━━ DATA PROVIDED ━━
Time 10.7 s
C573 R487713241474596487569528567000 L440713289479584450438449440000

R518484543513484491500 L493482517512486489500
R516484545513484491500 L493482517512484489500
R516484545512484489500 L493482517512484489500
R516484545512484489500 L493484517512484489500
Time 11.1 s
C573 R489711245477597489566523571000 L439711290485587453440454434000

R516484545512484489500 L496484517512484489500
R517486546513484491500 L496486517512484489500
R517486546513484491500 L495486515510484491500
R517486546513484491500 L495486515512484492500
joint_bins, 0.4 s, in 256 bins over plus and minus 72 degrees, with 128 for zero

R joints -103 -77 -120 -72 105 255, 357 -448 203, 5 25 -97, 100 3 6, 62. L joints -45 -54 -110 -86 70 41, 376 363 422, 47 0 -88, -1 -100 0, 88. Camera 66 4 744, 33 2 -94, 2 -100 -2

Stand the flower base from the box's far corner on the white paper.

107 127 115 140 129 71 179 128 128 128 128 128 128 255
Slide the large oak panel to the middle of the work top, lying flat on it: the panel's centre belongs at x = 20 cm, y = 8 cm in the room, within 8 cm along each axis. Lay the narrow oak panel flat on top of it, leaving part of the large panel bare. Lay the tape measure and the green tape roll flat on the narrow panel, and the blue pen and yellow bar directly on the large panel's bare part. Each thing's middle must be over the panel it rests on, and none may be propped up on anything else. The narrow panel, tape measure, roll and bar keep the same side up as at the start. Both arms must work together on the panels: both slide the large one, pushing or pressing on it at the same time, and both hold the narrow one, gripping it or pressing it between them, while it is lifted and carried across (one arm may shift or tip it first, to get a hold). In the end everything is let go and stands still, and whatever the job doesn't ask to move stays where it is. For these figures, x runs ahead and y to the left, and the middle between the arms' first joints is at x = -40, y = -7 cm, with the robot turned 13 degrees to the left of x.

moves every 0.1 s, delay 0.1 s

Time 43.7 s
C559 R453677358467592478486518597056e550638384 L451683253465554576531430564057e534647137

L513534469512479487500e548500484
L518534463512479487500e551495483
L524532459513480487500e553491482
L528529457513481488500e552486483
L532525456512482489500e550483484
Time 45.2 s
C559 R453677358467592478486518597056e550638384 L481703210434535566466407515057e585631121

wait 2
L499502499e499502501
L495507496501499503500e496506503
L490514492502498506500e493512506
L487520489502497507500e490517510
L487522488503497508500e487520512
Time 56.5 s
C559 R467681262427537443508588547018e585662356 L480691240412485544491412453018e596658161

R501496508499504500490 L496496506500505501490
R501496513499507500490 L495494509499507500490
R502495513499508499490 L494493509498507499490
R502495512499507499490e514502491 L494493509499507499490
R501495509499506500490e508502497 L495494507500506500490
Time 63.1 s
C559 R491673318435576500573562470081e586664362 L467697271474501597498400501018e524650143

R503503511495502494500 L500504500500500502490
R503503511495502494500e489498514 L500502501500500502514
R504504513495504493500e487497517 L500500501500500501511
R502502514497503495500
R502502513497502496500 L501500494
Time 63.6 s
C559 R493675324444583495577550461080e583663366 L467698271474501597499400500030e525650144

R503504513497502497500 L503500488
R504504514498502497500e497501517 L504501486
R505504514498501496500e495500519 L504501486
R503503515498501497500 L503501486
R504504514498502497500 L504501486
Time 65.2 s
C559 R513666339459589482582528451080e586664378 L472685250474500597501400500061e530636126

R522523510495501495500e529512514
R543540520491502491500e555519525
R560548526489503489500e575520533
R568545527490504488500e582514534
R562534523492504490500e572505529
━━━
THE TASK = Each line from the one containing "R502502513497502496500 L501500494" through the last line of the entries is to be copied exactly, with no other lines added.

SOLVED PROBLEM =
R502502513497502496500 L501500494
Time 63.6 s
C559 R493675324444583495577550461080e583663366 L467698271474501597499400500030e525650144

R503504513497502497500 L503500488
R504504514498502497500e497501517 L504501486
R505504514498501496500e495500519 L504501486
R503503515498501497500 L503501486
R504504514498502497500 L504501486
Time 65.2 s
C559 R513666339459589482582528451080e586664378 L472685250474500597501400500061e530636126

R522523510495501495500e529512514
R543540520491502491500e555519525
R560548526489503489500e575520533
R568545527490504488500e582514534
R562534523492504490500e572505529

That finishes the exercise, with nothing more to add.